Stable isotope labeling by amino acids in cell culture (SILAC) is a technique based on mass spectrometry that detects differences in protein abundance among samples using non-radioactive isotopic labeling. It is a popular method for quantitative proteomics.

==Procedure==
Two populations of cells are cultivated in cell culture. One of the cell populations is fed with growth medium containing normal amino acids. In contrast, the second population is fed with growth medium containing amino acids labeled with stable (non-radioactive) heavy isotopes. For example, the medium can contain arginine labeled with six carbon-13 atoms (^{13}C) instead of the normal carbon-12 (^{12}C). When the cells are growing in this medium, they incorporate the heavy arginine into all of their proteins. Thereafter, all peptides containing a single arginine are 6 Da heavier than their normal counterparts. Alternatively, uniform labeling with ^{13}C or ^{15}N can be used. Proteins from both cell populations are combined and analyzed together by mass spectrometry as pairs of chemically identical peptides of different stable-isotope composition can be differentiated in a mass spectrometer owing to their mass difference. The ratio of peak intensities in the mass spectrum for such peptide pairs reflects the abundance ratio for the two proteins.

==Applications==
A SILAC approach involving incorporation of tyrosine labeled with nine carbon-13 atoms (^{13}C) instead of the normal carbon-12 (^{12}C) has been utilized to study tyrosine kinase substrates in signaling pathways. SILAC has emerged as a very powerful method to study cell signaling, post translation modifications such as phosphorylation, protein–protein interaction and regulation of gene expression. In addition, SILAC has become an important method in secretomics, the global study of secreted proteins and secretory pathways.
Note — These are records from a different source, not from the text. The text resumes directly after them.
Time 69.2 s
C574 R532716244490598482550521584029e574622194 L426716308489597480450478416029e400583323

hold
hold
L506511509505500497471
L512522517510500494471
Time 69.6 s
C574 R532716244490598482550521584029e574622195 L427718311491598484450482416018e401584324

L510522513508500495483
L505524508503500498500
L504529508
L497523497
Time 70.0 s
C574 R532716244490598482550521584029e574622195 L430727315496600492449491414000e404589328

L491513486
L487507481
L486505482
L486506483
It can be used to distinguish between proteins secreted by cells in culture and serum contaminants. It has also been adapted as a 'forward+reverse' SILAC method for simultaneous labeling of host and microbe, which enables the study of host-microbe interactions. Standardized protocols of SILAC for various applications have also been published.

== Pulsed SILAC ==
Pulsed SILAC (pSILAC) is a variation of the SILAC method where the labelled amino acids are added to the growth medium for only a short period of time. This allows monitoring differences in de novo protein production rather than raw concentration.

== NeuCode SILAC ==
Traditionally the level of multiplexing in SILAC was limited due to the number of SILAC isotopes available. Recently, a new technique called NeuCode (neutron encoding) SILAC, has augmented the level of multiplexing achievable with metabolic labeling (up to 4). The NeuCode amino acid method is similar to SILAC but differs in that the labeling only utilizes heavy amino acids. The use of only heavy amino acids eliminates the need for 100% incorporation of amino acids needed for SILAC. The increased multiplexing capability of NeuCode amino acids is from the use of mass defects from extra neutrons in the stable isotopes. These small mass differences however need to be resolved on high-resolution mass spectrometers.